L'accord-cadre de juin porte sur le désarmement du Hezbollah, un retrait progressif israélien du sud du Liban et le déploiement de l'armée libanaise, à commencer par deux « zones pilotes ». L'armée libanaise a commencé à se déployer dans la première zone pilote le 21 juillet. Israël a refusé de se retirer d'autres zones tant que l'armée libanaise n'aura pas démontré son contrôle total des deux premières zones. Une source présidentielle libanaise a déclaré que les pourparlers n'avaient « pas donné de résultats définitifs concernant les zones pilotes », tandis qu'un porte-parole du département d'État américain les a qualifiés de « productifs ». Un accord a été trouvé sur une « liste restreinte » de pays qui pourraient superviser la mise en œuvre.
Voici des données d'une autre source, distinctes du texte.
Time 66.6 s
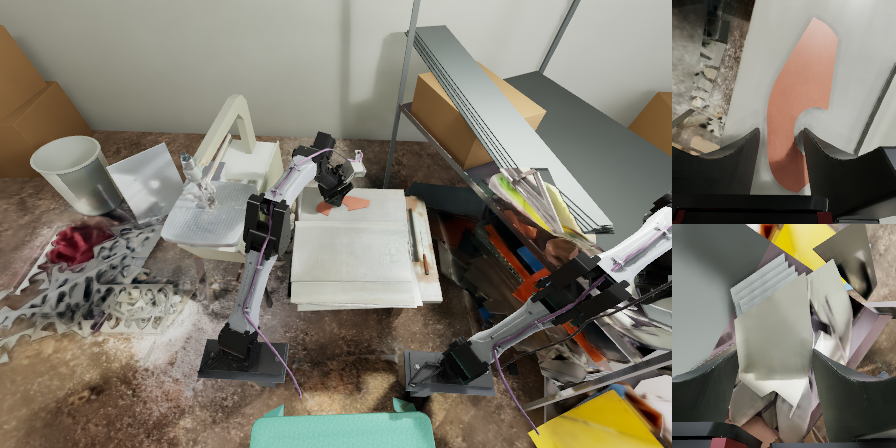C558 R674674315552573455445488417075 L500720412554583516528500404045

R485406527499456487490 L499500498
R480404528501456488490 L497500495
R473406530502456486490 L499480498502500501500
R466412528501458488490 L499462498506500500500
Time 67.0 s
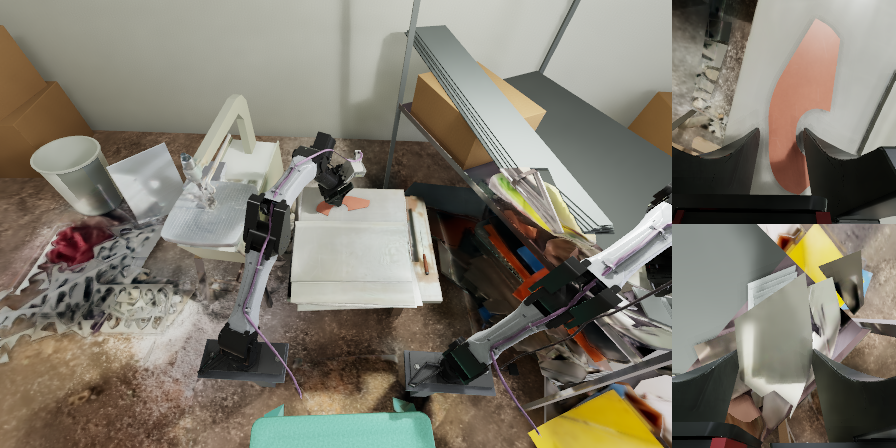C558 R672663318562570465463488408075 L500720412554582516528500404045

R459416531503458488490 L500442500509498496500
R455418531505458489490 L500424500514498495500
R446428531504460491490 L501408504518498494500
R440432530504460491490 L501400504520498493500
Un responsable israélien a déclaré que l'expansion du plan n'était « pas automatique » et n'aurait lieu que si le gouvernement israélien constate des résultats. « Étant donné que le pilote a commencé il y a seulement deux semaines, il est encore trop tôt pour évaluer ses performances. Par conséquent, à ce stade, il n'y a pas d'attente immédiate qu'il soit étendu », a déclaré le responsable. Le mandat de la FINUL, la force de maintien de la paix de l'ONU, expire à la fin de cette année, ce qui rend plus urgent de trouver une force de surveillance internationale.
- Soldats israéliens tués
- 2 personnes
- Soldats israéliens blessés
- 7 personnes
- Libanais tués (Tebnine)
- 1 personnes
- Libanais blessés (Burj Shemali)
- 8 personnes
Le Hezbollah rejette les négociations
Le Hezbollah a rejeté à plusieurs reprises les négociations directes et refuse de rendre ses armes. Le chef du Hezbollah, Naim Qassem, a déclaré que les pourparlers n'apporteraient au Liban « rien d'autre que la honte, l'humiliation et des compromis successifs ». Le Premier ministre libanais Nawaf Salam a accusé le groupe d'avoir entraîné le pays dans la guerre.
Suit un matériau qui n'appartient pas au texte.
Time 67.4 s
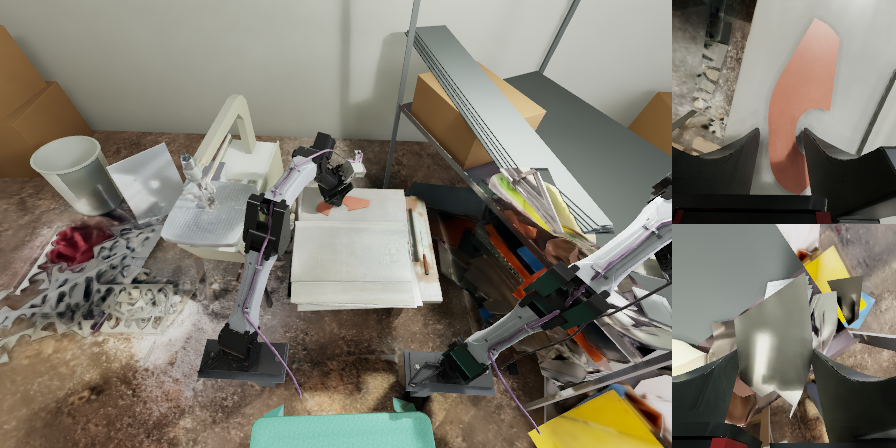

Le Premier ministre israélien Benjamin Netanyahu et le ministre de la Défense Israel Katz ont affirmé que l'armée avait visé un système de tunnels près du château de Beaufort, un site classé au patrimoine mondial de l'UNESCO, qui faisait partie d'un plan d'infiltration du Hezbollah en Galilée. Aucune preuve de l'existence de ces tunnels n'a été fournie. Les forces israéliennes ont fait exploser plusieurs détonations près du site ces dernières semaines. L'armée libanaise a annoncé son déploiement à al-Mansouri pour rouvrir les routes, mais le « Comité mécanisme » libano-israélien a arrêté la mission, selon le maire du village, Haidar Madihli. L'armée israélienne considère le village comme une « zone militaire interdite ».